Comparison of Leaf Area Index Prediction Accuracy using thermal Infrared Data from Unmanned Aerial Vehicle and Satellite Images

M-GEO
M-SE
FORAGES
M-SE Core knowledge areas
Spatial Information Science (SIS)
Technical Engineering (TE)
Additional Remarks

Field work or other specific aspects of the research
Haagse Bos, Enschede, the Netherlands
 

Topic description

LAI is one of the most critical vegetation biophysical variables as well as remote sensing- enabled essential biodiversity variables due to the controlling role of green leaves in biological and physical processes such as photosynthesis, and evapotranspiration. Moreover, monitoring of the LAI is indispensable as LAI is required as an input for many climates and large-scale ecosystem models. LAI measurement on the ground is not a difficult task but requires a significant amount of labour and hence cost as well as time-consuming, while the UAV platform is considered as a rapid approach for monitoring and estimation of the vegetation parameters as well as cost-effective. Recently, it has been revealed that the LAI can be retrieved using thermal infrared data (i.e., land surface emissivity and land surface temperature) using satellite imagery. However, the potential for of thermal data obtained from the UAV platform for predicting LAI has rarely addressed. Therefore, in this study, we aim to investigate on the prediction accuracy of the LAI and the thermal data retrieved by UAV and compare it with the results obtained by satellite imagery. The use of this new approach allows further investigation for other parameters that impact LAI prediction accuracy.
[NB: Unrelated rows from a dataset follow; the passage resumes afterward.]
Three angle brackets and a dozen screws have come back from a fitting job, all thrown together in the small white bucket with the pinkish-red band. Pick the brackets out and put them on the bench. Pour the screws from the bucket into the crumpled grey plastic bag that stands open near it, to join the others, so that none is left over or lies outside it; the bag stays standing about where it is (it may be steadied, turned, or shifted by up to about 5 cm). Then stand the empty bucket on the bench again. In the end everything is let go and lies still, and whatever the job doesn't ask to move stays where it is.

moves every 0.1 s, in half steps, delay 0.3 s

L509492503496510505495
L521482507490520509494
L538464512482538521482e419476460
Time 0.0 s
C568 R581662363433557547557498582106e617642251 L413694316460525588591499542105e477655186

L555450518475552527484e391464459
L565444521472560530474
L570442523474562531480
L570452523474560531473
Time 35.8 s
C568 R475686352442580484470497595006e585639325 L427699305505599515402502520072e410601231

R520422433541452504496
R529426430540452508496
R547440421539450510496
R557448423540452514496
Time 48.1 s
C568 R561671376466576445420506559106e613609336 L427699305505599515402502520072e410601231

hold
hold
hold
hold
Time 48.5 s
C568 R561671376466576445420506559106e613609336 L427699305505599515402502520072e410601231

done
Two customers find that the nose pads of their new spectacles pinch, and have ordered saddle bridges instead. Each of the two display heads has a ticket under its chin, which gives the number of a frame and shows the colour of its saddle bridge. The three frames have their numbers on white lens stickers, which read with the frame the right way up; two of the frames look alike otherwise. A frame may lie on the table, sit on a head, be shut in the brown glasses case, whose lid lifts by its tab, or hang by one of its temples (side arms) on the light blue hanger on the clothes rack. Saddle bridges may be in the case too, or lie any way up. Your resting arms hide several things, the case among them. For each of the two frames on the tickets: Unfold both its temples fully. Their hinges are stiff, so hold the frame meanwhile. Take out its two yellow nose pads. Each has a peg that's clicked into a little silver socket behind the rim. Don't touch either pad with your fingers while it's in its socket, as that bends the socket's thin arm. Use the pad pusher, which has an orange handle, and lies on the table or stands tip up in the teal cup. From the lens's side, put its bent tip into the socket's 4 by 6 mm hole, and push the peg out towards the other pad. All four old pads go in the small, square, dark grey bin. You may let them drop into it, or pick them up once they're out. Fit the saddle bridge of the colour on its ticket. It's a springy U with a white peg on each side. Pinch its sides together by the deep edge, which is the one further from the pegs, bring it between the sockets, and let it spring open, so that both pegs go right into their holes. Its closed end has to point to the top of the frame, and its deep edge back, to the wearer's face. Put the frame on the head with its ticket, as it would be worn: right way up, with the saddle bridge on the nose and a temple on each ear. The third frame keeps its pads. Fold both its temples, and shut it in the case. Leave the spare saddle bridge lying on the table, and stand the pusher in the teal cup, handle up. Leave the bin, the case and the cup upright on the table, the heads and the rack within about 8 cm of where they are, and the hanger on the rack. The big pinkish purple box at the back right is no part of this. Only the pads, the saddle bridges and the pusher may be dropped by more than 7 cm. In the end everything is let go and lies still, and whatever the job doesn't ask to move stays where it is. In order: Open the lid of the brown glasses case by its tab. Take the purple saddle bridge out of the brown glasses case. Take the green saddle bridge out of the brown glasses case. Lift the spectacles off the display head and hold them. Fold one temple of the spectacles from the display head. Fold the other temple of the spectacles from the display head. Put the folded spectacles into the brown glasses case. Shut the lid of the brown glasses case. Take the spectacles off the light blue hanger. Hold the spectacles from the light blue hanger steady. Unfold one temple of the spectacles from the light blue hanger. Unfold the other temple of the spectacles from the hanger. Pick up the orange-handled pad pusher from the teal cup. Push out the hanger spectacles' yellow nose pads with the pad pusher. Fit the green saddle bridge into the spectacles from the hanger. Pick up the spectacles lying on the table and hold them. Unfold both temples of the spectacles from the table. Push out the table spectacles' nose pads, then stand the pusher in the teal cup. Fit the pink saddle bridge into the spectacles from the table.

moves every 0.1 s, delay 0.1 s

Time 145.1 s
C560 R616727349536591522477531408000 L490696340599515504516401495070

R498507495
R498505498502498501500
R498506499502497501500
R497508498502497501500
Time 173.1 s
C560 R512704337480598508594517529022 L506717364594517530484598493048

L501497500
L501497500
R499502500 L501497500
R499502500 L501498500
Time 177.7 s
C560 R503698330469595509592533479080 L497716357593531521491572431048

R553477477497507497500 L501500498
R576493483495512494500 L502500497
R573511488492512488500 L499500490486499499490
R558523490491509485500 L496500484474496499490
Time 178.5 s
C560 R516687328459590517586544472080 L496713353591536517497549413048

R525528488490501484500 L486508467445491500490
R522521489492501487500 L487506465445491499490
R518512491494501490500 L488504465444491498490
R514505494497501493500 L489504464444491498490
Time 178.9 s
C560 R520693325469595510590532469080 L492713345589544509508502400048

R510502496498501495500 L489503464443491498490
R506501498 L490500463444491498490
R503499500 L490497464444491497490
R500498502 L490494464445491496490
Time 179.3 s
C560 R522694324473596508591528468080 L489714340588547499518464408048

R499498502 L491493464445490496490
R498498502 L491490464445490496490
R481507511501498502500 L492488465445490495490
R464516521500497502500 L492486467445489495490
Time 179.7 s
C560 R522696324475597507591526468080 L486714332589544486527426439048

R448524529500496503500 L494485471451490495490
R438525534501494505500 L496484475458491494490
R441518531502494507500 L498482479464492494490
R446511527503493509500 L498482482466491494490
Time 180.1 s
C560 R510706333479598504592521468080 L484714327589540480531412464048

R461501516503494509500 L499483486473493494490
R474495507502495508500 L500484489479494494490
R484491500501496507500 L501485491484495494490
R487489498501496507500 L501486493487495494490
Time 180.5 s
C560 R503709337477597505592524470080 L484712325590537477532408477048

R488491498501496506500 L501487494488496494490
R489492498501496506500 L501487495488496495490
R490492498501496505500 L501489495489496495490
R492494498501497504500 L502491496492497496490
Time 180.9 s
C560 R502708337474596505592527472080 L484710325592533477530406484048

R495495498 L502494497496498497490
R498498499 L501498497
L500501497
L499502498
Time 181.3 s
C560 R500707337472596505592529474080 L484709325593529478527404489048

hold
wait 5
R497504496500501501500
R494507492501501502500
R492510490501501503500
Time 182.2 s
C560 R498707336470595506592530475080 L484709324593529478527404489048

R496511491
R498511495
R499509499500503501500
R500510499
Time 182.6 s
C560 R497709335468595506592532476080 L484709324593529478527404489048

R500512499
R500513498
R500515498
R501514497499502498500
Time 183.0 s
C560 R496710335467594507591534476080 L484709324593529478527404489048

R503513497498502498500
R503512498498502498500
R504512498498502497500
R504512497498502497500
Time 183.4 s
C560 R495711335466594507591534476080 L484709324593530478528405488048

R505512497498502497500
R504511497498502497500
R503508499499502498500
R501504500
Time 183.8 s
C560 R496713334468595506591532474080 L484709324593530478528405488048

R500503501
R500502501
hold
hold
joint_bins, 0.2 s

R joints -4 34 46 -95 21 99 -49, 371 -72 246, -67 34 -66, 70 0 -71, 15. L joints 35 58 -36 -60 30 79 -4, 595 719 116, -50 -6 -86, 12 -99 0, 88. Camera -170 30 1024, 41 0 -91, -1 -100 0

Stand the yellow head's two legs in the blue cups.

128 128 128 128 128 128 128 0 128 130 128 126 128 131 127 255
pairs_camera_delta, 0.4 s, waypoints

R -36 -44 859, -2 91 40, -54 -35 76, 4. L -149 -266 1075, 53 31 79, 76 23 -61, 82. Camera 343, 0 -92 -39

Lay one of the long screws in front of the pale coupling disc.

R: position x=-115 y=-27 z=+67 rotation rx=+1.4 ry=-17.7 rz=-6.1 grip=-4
Topic objectives and methodology

The objective of research topic is to investigate the difference between prediction accuracy of the impact of thermal infrared data using UAV platform on the retrieval accuracy of leaf area index (LAI) and further compare with satellite imagery. In this respect, the student would carry out the field data collection. The candidate will work with multispectral drone imagery as well as Landsat-8 images. The student is expected to collect in situ data (LAI) using the plant canopy analyzer LAI-2200 (LICOR Inc., Lincoln, NE, USA) and other vegetation structural parameters if it would be necessary. Further, the student will become familiar with the pre-processing and calculating land surface temperature and land surface emissivity data obtained by UAV and Landsat-8. According to the field measurements, multivariate or univariate approaches would be considered, and the results would be validated and analyzed. Eventually, the prediction accuracy of the LAI obtained from UAV and Landsat-8 will be compared.

References for further reading

Neinavaz, E., Darvishzadeh, R., Skidmore, A. K., & Abdullah, H. (2019). Integration of Landsat-8 thermal and visible-short wave infrared data for improving the prediction accuracy of forest leaf area index. Remote sensing, 11(4), 390.